The Books That Made Me

The Heart of The Woods starts and (spoilers) ends just outside Oswestry.

It begins in the woodland my father planted just over a decade ago, just a stone’s throw from Booka. I’ve watched with no small amazement as the thousand native broadleaf trees he and my stepmother planted have grown from thin whips in a bare field to the dense green woodland in which we walked last summer, a transformation I still consider miraculous. Inspired by the close relationship they have with these trees – a deep connection that comes of having cared for them and coppiced them, nurtured them in drought and frost, sung to them and seen them grow – I set out to find out how others across our islands see the woods, and to explore the ways our lives are intertwined with theirs.

It was a walk among the young trees in this valley on the border between Wales and England that sent me spinning out to explore woodlands across the UK and Ireland, to spend time with the people who know them intimately: tree planters and tree fellers, tree worshippers and forest bathers, carpenters and crafters, storytellers and artists.

It was a journey that saw me turning bowls on a pole lathe with bodgers in a field outside Cambridge, sailing a traditional wooden pilot cutter up the coast of Cornwall, trespassing with land rights activists on Dartmoor, exploring hidden glens in the Highlands, and collecting seeds in a patch of Atlantic rainforest on the west coast of Ireland. Along the way, I walked in the woods with the country’s leading ecologists and mycologists, with people who use wood for social good and for their own health, and with the people keeping centuries’ old traditions alive, and what I found were deeply personal, often deeply moving stories of our enduring entanglement with trees.

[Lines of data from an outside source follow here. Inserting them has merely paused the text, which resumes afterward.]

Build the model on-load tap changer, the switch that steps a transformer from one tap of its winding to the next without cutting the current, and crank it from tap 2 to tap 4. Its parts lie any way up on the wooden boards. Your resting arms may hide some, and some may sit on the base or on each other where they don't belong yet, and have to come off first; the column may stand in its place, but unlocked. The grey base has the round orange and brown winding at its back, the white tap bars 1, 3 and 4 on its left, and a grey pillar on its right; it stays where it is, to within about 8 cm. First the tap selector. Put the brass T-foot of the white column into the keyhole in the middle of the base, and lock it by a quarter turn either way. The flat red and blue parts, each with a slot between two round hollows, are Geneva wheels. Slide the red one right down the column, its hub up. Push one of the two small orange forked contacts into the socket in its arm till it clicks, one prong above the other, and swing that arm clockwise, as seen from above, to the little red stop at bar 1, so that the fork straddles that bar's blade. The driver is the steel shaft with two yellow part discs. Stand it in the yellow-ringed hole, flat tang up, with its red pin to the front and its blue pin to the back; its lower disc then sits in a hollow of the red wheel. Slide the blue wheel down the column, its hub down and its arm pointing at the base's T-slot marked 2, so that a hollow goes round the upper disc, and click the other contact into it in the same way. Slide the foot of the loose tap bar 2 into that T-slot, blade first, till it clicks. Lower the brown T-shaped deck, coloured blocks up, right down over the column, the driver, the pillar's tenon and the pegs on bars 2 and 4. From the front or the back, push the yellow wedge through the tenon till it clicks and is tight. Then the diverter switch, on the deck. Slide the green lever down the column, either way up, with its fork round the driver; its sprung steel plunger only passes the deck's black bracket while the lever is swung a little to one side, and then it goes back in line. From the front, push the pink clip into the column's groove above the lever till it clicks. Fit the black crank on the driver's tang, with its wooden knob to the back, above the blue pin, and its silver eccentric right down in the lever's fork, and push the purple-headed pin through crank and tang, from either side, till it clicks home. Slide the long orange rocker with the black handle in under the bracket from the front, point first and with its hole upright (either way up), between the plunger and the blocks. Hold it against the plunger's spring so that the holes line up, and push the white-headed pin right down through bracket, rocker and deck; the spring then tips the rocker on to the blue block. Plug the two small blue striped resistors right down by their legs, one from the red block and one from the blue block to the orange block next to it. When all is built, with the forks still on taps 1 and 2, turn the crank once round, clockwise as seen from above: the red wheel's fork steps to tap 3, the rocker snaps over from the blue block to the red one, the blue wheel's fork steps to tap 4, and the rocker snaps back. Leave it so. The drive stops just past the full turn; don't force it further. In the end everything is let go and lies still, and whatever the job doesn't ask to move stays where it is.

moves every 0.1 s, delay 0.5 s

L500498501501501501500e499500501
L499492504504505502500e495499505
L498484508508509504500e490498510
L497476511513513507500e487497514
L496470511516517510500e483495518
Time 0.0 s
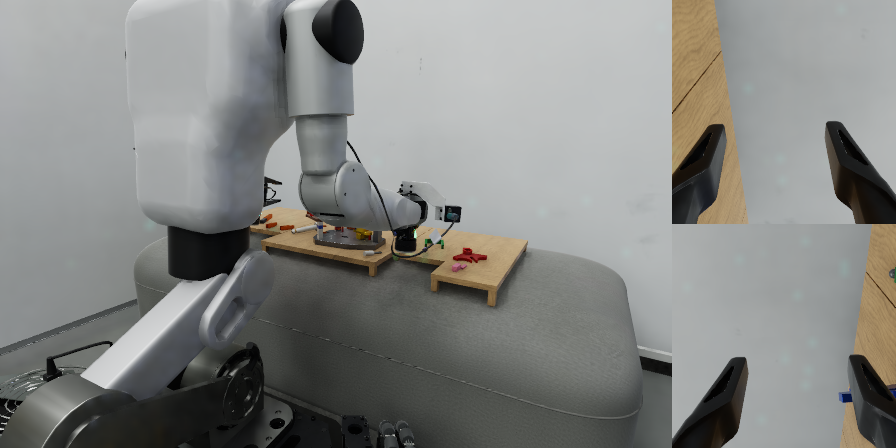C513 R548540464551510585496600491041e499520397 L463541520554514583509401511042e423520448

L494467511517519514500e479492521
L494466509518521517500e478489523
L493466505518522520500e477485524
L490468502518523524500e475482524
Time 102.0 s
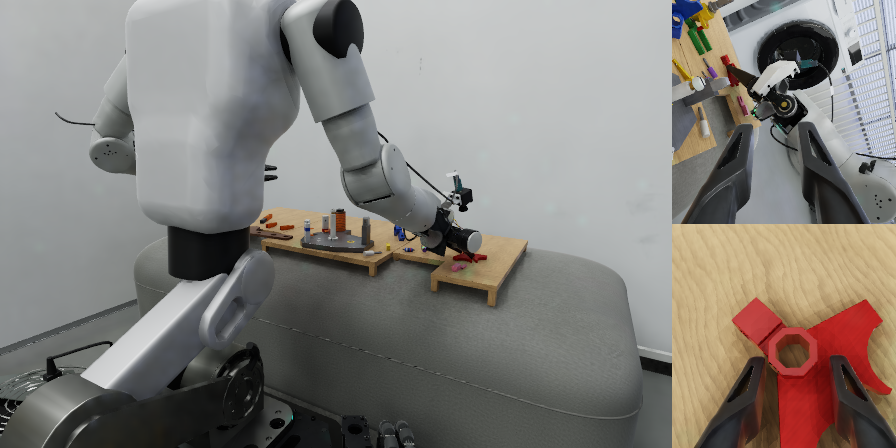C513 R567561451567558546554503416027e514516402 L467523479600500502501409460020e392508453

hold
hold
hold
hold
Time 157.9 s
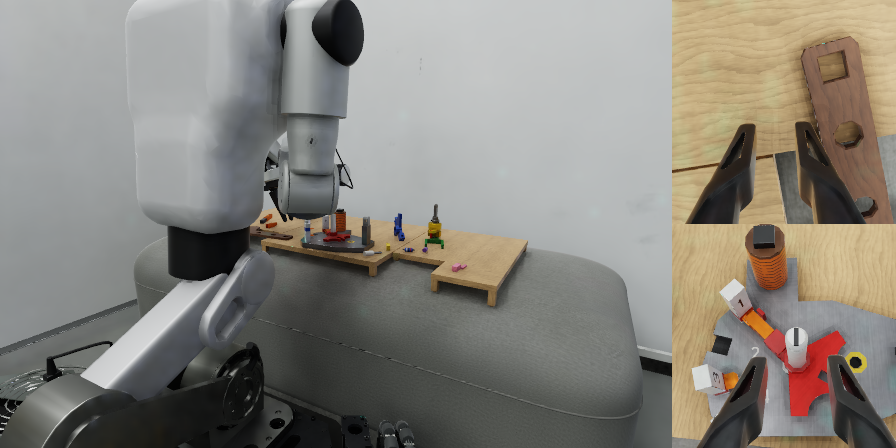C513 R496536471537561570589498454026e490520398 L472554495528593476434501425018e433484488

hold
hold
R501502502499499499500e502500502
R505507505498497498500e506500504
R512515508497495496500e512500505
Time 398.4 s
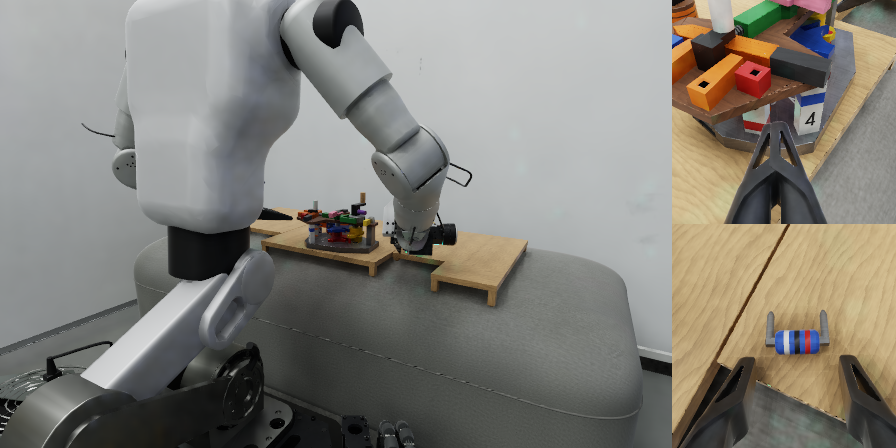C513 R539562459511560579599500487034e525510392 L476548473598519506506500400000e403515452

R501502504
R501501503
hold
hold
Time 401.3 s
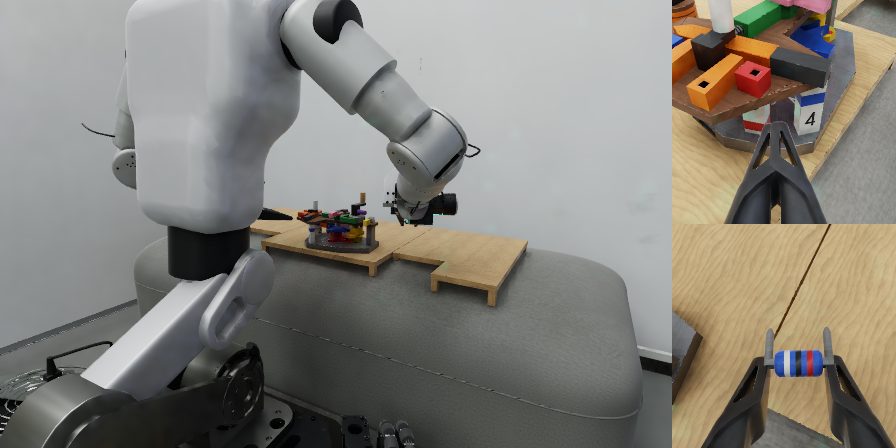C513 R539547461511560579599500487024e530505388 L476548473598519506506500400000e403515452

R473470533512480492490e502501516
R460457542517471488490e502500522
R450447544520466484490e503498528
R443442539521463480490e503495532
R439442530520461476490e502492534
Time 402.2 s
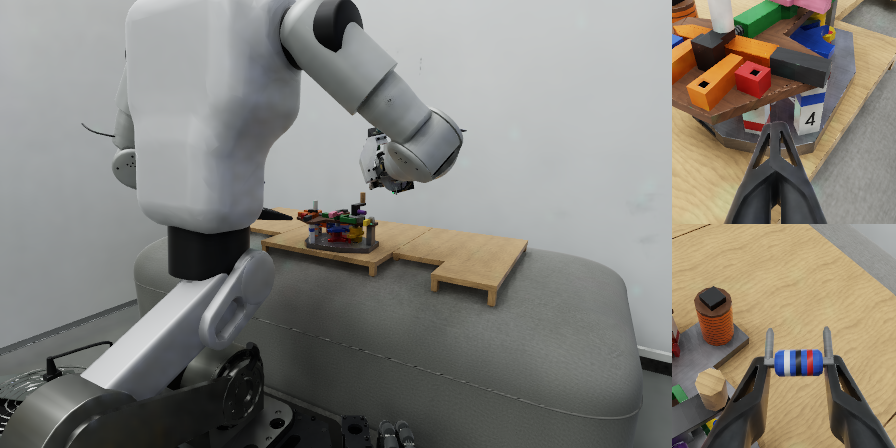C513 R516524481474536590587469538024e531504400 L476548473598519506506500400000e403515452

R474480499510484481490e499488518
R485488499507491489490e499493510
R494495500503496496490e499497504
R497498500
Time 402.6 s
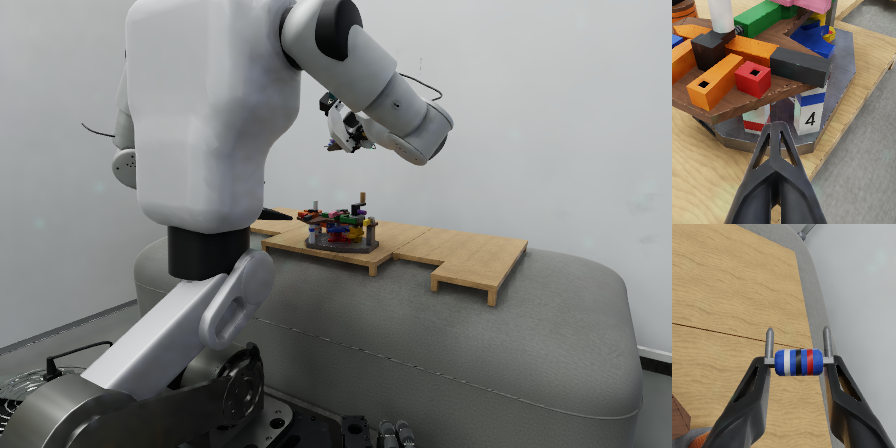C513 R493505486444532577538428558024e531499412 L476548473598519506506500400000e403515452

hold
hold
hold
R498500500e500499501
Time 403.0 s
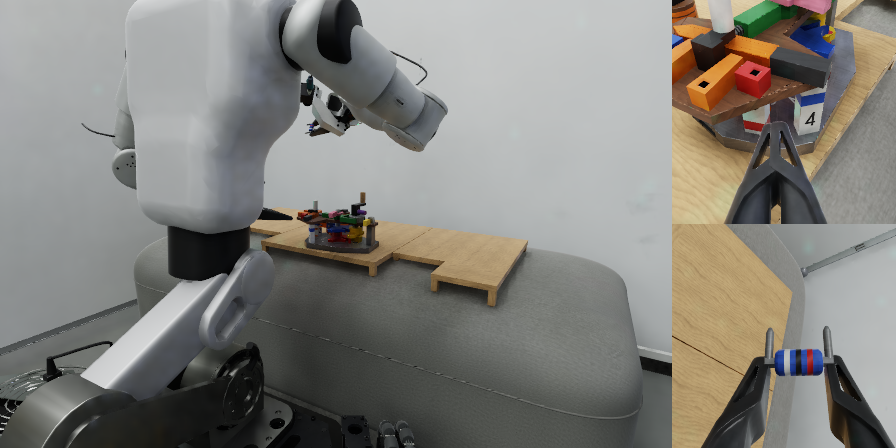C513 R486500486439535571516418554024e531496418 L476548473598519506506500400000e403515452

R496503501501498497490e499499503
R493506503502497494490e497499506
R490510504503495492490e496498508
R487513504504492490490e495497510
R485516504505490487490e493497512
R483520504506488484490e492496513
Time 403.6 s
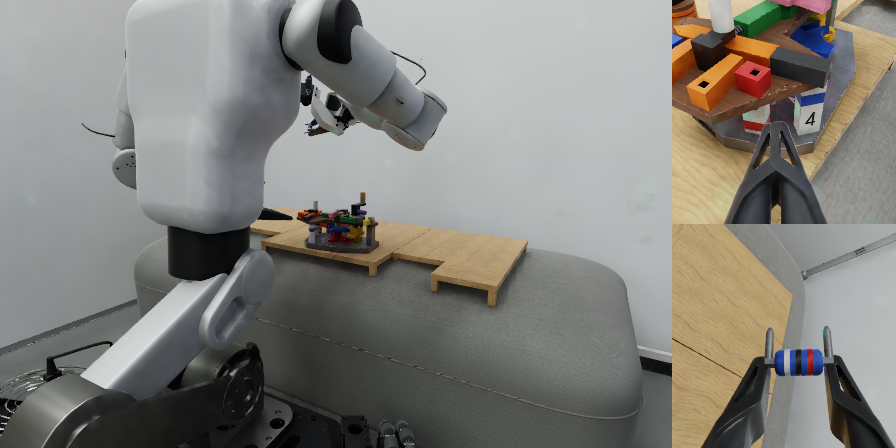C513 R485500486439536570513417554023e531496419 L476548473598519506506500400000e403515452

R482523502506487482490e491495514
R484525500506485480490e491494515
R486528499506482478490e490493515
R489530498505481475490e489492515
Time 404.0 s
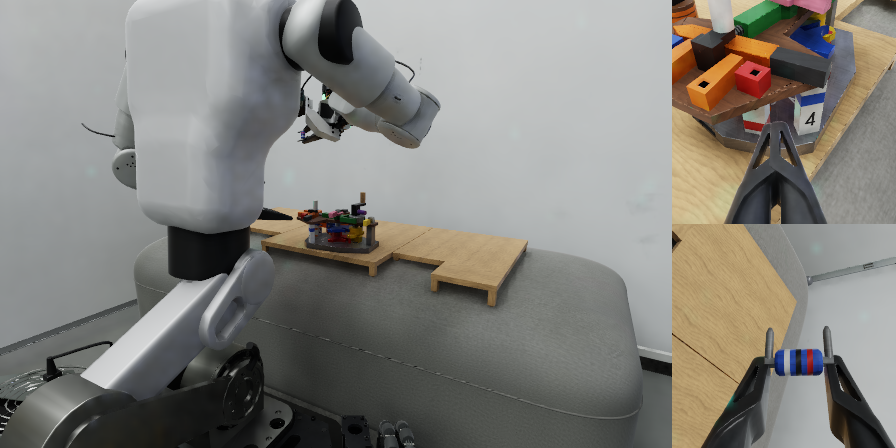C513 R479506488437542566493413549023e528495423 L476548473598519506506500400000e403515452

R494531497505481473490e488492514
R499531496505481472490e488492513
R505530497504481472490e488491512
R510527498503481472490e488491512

And when I was done, I returned to a woodland just outside Oswestry, this time an ancient yew grove, a journey from one of the youngest woodlands on our islands to one of the oldest. If I have a hope for the book, it’s that it might help you to reflect on your own relationship with trees and woodlands, and with wood as a material not just of our past but one that will continue to shape our future, and that these pages might help you to get, in some way, a little closer to the heart of the woods.